Justin Gardner (@rhynorater) (01:24:29.085)
Yeah.

Justin Gardner (@rhynorater) (01:24:38.981)
Yeah. Yep.

Justin Gardner (@rhynorater) (01:24:46.281)
to include a script from a different location, right? And then that.

Joel (teknogeek) (01:24:52.426)
then you can include an attacker script which has free access to do whatever it wants and you can dock to the parent frame because of the same origin.

Justin Gardner (@rhynorater) (01:24:55.765)
Exactly. Yeah, and that can exfil data, it can load arbitrary scripts, that sort of thing.

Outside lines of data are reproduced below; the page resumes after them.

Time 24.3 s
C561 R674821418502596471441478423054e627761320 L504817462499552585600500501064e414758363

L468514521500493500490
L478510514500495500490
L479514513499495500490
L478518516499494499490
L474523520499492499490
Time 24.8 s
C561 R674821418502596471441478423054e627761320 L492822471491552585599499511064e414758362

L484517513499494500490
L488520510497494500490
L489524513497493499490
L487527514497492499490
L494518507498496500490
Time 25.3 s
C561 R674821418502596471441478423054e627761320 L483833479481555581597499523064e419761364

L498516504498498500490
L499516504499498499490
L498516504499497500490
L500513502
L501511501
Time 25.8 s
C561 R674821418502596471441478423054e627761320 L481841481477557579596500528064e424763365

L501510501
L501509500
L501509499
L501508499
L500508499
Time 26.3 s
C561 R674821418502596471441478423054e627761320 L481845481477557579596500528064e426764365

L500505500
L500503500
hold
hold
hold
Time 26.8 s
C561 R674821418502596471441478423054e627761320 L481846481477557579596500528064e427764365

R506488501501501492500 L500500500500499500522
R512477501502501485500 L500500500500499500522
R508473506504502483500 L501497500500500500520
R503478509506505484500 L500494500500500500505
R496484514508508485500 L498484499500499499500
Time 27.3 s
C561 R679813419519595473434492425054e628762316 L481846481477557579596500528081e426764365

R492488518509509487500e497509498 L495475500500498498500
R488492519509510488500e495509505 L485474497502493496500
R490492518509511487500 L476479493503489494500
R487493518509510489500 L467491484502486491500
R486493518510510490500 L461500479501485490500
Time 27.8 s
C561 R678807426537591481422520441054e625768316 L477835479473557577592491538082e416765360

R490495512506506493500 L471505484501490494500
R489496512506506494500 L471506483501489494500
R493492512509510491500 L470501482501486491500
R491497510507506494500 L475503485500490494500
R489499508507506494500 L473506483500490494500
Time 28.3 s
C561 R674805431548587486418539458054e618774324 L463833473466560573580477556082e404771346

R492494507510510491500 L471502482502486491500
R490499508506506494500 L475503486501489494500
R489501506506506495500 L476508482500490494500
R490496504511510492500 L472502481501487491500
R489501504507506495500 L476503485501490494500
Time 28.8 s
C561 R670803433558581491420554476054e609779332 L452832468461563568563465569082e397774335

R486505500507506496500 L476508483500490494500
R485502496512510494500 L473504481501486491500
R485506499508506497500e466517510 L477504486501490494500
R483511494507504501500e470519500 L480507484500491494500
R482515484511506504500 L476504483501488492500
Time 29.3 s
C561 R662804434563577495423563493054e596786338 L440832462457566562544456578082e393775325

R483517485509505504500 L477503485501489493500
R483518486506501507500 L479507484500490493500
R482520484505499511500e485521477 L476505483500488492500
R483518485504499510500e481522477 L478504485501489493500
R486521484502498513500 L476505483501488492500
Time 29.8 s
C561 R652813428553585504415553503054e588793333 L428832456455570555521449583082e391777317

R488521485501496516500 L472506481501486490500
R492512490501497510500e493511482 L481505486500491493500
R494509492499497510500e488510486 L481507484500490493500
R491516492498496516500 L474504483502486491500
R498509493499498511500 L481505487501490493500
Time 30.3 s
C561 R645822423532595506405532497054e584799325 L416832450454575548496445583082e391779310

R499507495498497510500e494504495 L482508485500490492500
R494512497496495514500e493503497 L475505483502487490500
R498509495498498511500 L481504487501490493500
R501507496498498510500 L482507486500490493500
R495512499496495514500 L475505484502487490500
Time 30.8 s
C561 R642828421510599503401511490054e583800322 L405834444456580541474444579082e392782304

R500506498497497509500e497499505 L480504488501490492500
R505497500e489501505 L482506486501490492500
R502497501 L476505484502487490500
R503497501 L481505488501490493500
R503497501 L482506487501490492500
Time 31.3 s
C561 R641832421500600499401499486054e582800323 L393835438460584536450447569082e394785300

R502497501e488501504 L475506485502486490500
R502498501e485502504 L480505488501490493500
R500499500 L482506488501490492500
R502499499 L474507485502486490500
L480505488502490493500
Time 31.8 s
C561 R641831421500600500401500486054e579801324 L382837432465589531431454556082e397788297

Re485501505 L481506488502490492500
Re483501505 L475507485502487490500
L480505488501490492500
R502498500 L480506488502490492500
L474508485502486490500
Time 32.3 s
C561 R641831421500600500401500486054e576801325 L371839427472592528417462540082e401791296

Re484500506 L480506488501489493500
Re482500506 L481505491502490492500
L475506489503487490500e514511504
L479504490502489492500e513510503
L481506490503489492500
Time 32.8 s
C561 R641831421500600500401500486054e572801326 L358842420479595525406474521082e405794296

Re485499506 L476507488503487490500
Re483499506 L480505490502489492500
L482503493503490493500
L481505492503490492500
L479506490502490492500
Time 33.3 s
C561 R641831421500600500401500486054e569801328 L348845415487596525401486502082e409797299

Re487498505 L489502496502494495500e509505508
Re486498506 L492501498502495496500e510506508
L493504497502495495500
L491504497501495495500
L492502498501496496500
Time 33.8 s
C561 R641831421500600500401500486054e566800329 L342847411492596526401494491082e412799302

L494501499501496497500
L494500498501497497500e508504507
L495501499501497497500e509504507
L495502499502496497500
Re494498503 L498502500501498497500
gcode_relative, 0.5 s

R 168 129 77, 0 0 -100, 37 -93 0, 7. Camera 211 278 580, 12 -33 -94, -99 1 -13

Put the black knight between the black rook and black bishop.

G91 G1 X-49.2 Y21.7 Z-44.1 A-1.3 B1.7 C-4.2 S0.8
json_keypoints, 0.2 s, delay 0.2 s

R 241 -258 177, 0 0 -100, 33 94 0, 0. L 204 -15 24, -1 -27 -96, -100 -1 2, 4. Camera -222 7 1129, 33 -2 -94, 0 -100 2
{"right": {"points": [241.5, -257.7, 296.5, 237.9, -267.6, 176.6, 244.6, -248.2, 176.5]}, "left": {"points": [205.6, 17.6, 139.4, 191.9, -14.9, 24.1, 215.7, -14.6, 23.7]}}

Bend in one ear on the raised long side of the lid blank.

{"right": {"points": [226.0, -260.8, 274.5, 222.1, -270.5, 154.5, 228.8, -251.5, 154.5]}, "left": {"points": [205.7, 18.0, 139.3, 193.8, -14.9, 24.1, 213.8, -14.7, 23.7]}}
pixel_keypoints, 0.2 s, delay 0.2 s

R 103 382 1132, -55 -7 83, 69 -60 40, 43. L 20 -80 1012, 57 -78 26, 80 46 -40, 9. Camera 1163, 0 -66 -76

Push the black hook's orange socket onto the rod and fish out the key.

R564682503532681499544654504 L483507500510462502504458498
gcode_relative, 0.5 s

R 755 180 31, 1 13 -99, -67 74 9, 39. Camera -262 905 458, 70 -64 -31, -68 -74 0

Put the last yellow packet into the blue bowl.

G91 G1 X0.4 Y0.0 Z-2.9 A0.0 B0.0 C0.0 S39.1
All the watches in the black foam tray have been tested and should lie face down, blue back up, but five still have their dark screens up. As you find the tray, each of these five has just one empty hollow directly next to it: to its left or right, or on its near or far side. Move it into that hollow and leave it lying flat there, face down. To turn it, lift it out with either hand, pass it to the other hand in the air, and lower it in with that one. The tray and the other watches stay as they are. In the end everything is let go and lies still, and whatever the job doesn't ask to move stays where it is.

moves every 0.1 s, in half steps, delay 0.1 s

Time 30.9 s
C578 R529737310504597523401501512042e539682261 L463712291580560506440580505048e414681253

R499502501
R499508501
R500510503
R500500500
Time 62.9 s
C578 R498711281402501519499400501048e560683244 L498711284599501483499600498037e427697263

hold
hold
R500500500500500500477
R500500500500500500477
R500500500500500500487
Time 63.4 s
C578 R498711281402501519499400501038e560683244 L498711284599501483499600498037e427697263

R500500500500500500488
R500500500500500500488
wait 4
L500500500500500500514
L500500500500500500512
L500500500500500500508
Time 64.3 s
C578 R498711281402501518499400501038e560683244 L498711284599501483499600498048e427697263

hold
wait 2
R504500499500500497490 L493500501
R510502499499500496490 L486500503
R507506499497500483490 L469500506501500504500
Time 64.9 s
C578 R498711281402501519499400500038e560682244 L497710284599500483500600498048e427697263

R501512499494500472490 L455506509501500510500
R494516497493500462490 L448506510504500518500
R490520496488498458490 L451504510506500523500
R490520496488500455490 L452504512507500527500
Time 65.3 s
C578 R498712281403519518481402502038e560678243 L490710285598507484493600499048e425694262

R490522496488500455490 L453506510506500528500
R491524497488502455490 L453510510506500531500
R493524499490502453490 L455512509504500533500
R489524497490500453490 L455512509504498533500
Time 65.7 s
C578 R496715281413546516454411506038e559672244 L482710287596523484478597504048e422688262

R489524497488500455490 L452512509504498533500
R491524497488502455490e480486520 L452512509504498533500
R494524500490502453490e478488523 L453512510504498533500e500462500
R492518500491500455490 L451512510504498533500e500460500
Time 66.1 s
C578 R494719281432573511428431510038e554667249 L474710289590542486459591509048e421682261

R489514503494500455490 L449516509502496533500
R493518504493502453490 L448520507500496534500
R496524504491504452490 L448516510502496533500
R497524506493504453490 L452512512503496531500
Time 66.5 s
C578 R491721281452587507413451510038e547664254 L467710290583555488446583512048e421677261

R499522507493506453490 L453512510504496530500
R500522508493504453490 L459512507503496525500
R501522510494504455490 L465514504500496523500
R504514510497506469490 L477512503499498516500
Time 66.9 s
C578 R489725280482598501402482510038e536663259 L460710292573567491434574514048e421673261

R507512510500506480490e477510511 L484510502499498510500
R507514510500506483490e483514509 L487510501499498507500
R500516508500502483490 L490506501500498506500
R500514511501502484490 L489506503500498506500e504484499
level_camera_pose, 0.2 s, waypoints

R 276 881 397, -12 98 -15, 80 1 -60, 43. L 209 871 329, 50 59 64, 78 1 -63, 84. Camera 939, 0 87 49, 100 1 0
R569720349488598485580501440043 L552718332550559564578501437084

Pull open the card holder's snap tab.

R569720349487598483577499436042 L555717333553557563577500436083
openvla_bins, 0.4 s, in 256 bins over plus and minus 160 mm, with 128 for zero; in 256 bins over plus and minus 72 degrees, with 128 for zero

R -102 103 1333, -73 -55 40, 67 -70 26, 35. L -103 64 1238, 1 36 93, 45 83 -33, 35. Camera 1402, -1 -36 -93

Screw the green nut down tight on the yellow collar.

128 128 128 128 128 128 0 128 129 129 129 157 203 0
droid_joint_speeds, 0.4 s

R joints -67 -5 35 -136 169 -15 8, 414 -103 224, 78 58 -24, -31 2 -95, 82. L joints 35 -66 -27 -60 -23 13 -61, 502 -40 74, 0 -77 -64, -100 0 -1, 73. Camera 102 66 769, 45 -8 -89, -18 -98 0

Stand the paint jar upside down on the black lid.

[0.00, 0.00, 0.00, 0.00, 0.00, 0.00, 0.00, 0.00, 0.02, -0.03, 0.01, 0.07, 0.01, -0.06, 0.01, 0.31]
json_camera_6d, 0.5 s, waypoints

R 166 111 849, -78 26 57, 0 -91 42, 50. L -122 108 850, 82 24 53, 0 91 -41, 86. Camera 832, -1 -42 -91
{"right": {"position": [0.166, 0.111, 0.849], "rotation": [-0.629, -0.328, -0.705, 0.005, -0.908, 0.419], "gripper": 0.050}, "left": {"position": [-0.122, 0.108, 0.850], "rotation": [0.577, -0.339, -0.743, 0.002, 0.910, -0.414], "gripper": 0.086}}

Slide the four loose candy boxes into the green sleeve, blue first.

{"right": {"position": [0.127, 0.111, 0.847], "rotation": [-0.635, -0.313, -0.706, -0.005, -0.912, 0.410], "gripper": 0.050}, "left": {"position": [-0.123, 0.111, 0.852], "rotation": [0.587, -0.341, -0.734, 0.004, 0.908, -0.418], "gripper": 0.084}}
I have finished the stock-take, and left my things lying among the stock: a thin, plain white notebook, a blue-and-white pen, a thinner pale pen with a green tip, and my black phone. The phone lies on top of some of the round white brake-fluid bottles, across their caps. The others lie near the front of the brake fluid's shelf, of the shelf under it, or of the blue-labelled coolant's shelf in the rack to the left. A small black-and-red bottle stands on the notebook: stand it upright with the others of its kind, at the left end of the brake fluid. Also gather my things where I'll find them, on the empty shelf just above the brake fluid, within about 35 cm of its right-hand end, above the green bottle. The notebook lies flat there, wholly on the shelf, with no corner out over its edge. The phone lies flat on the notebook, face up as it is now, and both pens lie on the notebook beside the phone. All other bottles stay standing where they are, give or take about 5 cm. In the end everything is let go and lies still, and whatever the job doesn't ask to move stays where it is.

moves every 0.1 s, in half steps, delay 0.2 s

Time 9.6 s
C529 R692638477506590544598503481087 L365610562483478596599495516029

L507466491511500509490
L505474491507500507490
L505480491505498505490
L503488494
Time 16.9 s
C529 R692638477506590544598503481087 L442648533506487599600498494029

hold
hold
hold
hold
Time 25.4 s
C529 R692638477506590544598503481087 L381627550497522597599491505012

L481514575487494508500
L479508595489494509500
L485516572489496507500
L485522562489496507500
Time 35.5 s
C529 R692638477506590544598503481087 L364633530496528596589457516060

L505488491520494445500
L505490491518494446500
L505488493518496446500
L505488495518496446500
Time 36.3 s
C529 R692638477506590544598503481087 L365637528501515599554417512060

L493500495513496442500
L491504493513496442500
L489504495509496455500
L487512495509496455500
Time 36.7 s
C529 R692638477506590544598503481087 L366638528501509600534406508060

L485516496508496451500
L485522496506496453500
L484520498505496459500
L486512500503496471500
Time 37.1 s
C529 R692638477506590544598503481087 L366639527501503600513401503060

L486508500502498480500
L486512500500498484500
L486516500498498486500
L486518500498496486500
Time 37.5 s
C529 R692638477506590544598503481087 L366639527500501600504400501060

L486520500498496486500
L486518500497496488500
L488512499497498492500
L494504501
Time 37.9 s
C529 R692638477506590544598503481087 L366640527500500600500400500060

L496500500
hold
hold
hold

A lot of times when you're trying to show impact for an XSS, they say, hey, please prove arbitrary execution of JS, right? Not just alert. Show me that you can run any script, right? You'll see this.

Joel (teknogeek) (01:25:16.009)
Mm-hmm. How do you usually show that?

Justin Gardner (@rhynorater) (01:25:18.733)
So for me, you know, a lot of times if you can pull from a domain, that's great, but a lot of times when they're asking for this, it's in a length-limited context, right, where you would have a hard time fetching data and exfilling it, right? But in a scenario like this, if you have a length-limited...

Joel (teknogeek) (01:25:35.202)
You can sort of break out because you can include your, yeah.

Justin Gardner (@rhynorater) (01:25:37.741)
Exactly. And then as soon as you include that script inside the child tag, or the child iframe, then you're loading from a domain. And then you've got all the JS execution you need to do a multi-step attack and really exfil some important data. And you can also do it blindly, right? You don't need, the victim doesn't need to know that that's happening. And so really cool way to bypass the SP from Wallarm. We'll link that technique down.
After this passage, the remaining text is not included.